Preferably, the feature extraction module comprises;

the word vector feature extraction module is used for vectorizing the input data by constructing a word list to generate a word vector corresponding to the input data;

the word vector feature extraction module is used for vectorizing the input data by constructing a word table to generate a word vector corresponding to the input data;

and the context vector feature extraction module generates a context vector corresponding to the input data through a BilSTM model.

Preferably, the intelligent extraction module for text information includes:

the back end analysis module is used for analyzing the txt and word format documents through the back end of the document review platform and converting the txt and word format documents into a plain text format;

and the OCR character recognition module is used for converting the jpg and pdf format documents into a pure text format through OCR character recognition.

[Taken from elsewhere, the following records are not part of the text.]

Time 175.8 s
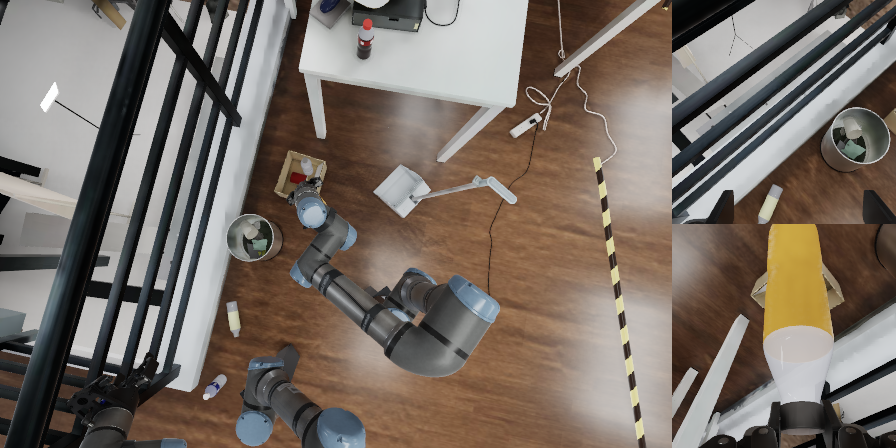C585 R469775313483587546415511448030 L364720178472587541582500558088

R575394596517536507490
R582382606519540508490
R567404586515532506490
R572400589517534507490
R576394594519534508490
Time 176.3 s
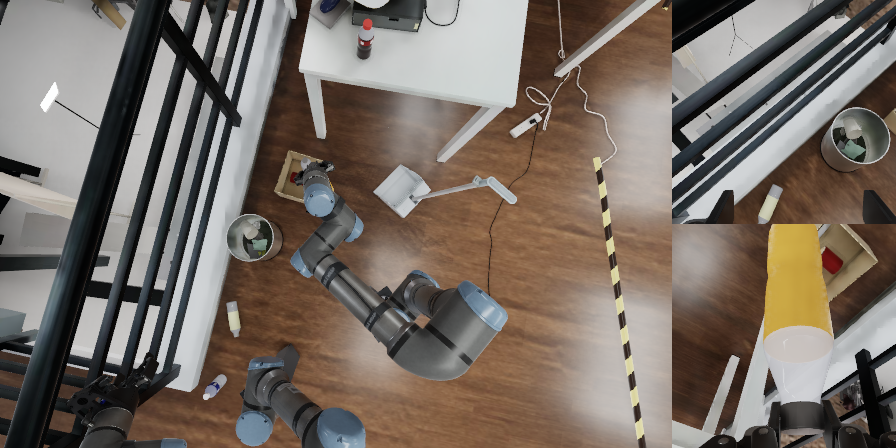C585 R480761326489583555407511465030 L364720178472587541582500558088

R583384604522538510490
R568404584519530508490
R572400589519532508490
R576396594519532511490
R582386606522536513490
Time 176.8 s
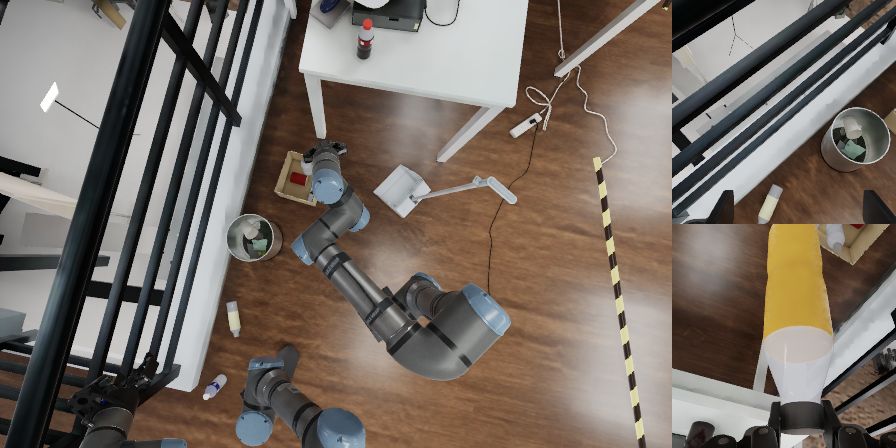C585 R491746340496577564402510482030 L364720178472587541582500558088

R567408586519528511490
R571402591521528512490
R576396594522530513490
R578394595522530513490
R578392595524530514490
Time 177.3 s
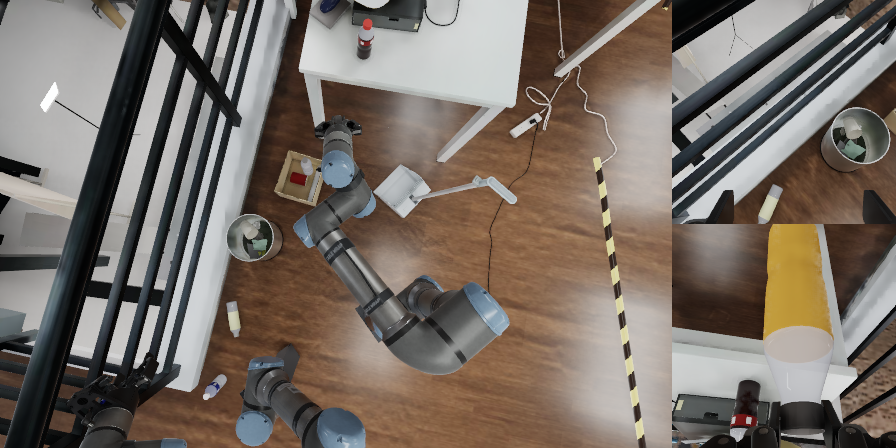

Compared with the prior art, the invention has the beneficial effects that: (1) the invention uses a method of combining text classification and reading understanding to solve the problem of long label extraction of document information extraction, can effectively obtain the associated semantic information between the relevant problems of long entities and the context, firstly inputs the target text into a single text classification model, the classification task is a multi-label multi-classification task, on one hand, the problem type associated with the target text with smaller range can be screened, on the other hand, the prediction process can be accelerated, because most input data only has few labels, and the question is not required to be asked for all labels, therefore, the classification model is added as a filter, which is beneficial to improving the prediction efficiency of the whole frame and reducing the prediction time; then, the problem types corresponding to the classification results are input into the reading understanding model in combination with the target text, so that the extracted long label field is more accurate; (2) in the data processing stage, the problem of entity overlapping is solved by a method of combining entities during preprocessing and separating entities during post-processing; by reading pointers start and end constructed in understanding, the problem of entity nesting is solved; (3) the method effectively solves the problem that the extraction of the long label by the prior method is inaccurate, not only improves the model prediction accuracy, but also improves the prediction efficiency, and has the advantages of less time consumption and extremely friendly prediction result to users; (4) the invention has the characteristics of more various factors, more comprehensive consideration, more reasonable design, more optimized efficiency and stronger universality.

Drawings

FIG. 1 is a frame diagram of a conventional method model for extracting common document information;

FIG. 2 is a flowchart of a document information extraction method based on text classification and reading understanding according to the present invention;

FIG. 3 is a block diagram of a matrix E according to the present invention;

FIG. 4 is a block diagram of a document information extraction system based on text classification and reading understanding according to the present invention;

fig. 5 is a flowchart of an exemplary service provided by an embodiment of the present invention.

Detailed Description

In order to more clearly illustrate the embodiments of the present invention, the following description will explain the embodiments of the present invention with reference to the accompanying drawings. It is obvious that the drawings in the following description are only some examples of the invention, and that for a person skilled in the art, other drawings and embodiments can be derived from them without inventive effort.

Example 1:

as shown in FIG. 2, the invention provides a document information extraction method based on text classification and reading understanding, comprising the following steps;

s1, inputting a document, analyzing and identifying the document, and converting the document into a plain text format;

s2, preprocessing the text content in the document to obtain input data;

s3, generating corresponding word vectors, word vectors and context vectors according to the input data in the step S2, and splicing the word vectors, the word vectors and the context vectors to obtain spliced vectors;

s4, if the spliced vector is of an answerable type, taking the entity text question corresponding to the spliced vector as the input of the next step;

s5, obtaining the position of the best matched long label data corresponding to the entity text question by calculation by using a reading understanding model;

and S6, acquiring long label data according to the position of the long label data, performing post-processing correction on the long label data, and finally outputting the long label data as a long entity field to be extracted.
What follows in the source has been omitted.